Dans le premier cas, le prévenu choisit librement son avocat et le rémunère lui-même. Dans la seconde hypothèse, l'autorité désigne au prévenu un défenseur, rétribué par l'État - à tout le moins provisoirement -, dans la mesure où la sauvegarde des droits de l'intéressé le requiert (arrêt 1B_517/2021 du 5 octobre 2021 consid. 2.2). En cas de défense obligatoire, l'autorité intervient lorsque le prévenu, malgré l'invitation de la direction de la procédure, ne désigne pas de défenseur privé (art. 132 al. 1 let. a ch. 1 CPP) ou lorsque le mandat est retiré au défenseur privé ou que celui-ci a décliné le mandat et que le prévenu n'a pas désigné un nouveau défenseur dans le délai imparti (art. 132 al. 1 let. a ch. 2 CPP). 
Une défense d'office est aussi ordonnée lorsque le prévenu ne dispose pas des moyens nécessaires et que l'assistance d'un défenseur est justifiée pour sauvegarder ses intérêts (art. 132 al. 1 let. b CPP; arrêts 1B_294/2019 du 11 septembre 2019 consid. 2.1; 1B_461/2016 du 9 février 2017 consid. 2.1.2), cette seconde condition étant réalisée en cas de défense obligatoire (arrêts 1B_212/2018 du 30 août 2018 consid. 4.2; 1B_461/2016 du 9 février 2017 consid. 2.2.2).
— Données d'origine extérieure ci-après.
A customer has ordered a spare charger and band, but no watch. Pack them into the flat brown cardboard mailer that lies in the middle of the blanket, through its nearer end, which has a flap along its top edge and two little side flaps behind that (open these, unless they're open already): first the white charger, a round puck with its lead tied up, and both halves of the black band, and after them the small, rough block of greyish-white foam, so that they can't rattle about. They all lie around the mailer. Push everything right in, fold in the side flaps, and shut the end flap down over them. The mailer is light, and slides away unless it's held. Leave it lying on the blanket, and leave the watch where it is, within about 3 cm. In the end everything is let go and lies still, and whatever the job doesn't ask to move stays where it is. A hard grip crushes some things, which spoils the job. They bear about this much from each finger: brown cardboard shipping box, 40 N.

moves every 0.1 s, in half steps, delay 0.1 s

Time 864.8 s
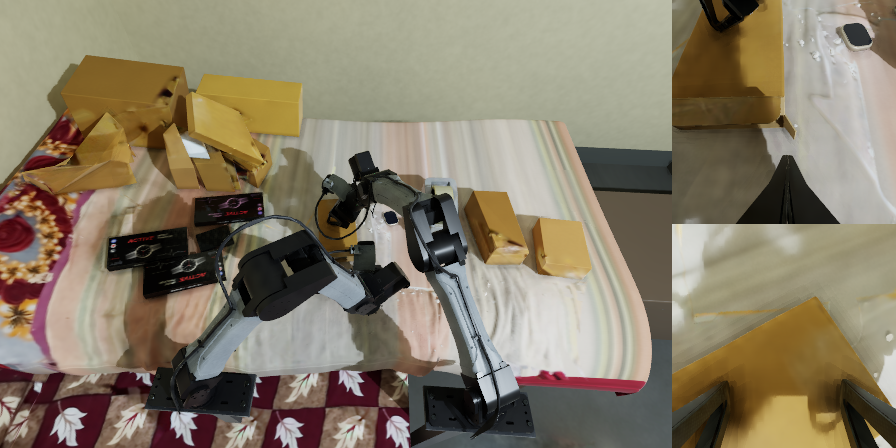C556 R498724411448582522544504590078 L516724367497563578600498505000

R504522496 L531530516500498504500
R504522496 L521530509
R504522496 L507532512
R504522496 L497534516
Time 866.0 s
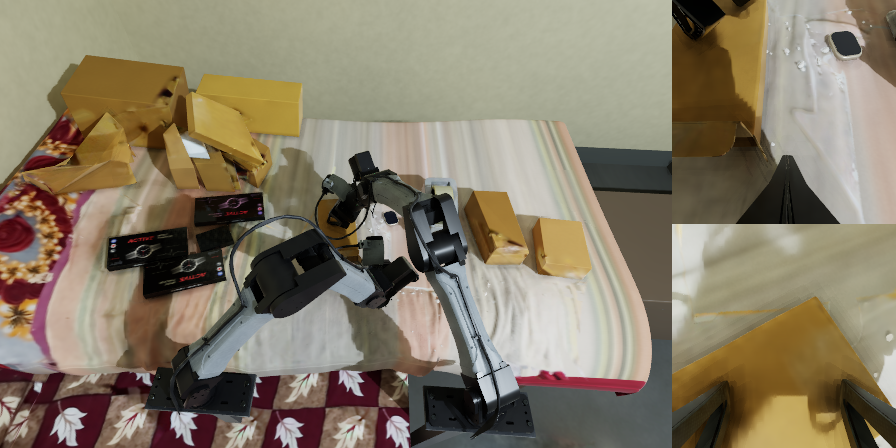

L'art. 132 al. 1 let. b CPP s'applique aussi à des cas de défense obligatoire autres que ceux de la lettre a, notamment lorsque le prévenu, qui disposait jusqu'alors d'un défenseur de choix, voit sa situation financière évoluer au point de ne plus disposer des moyens nécessaires à la rémunération de celui-ci (arrêts 1B_294/2019 du 11 septembre 2019 consid. 2.1; 1B_392/2017 du 14 décembre 2017 consid. 2.1 et l'arrêt cité). 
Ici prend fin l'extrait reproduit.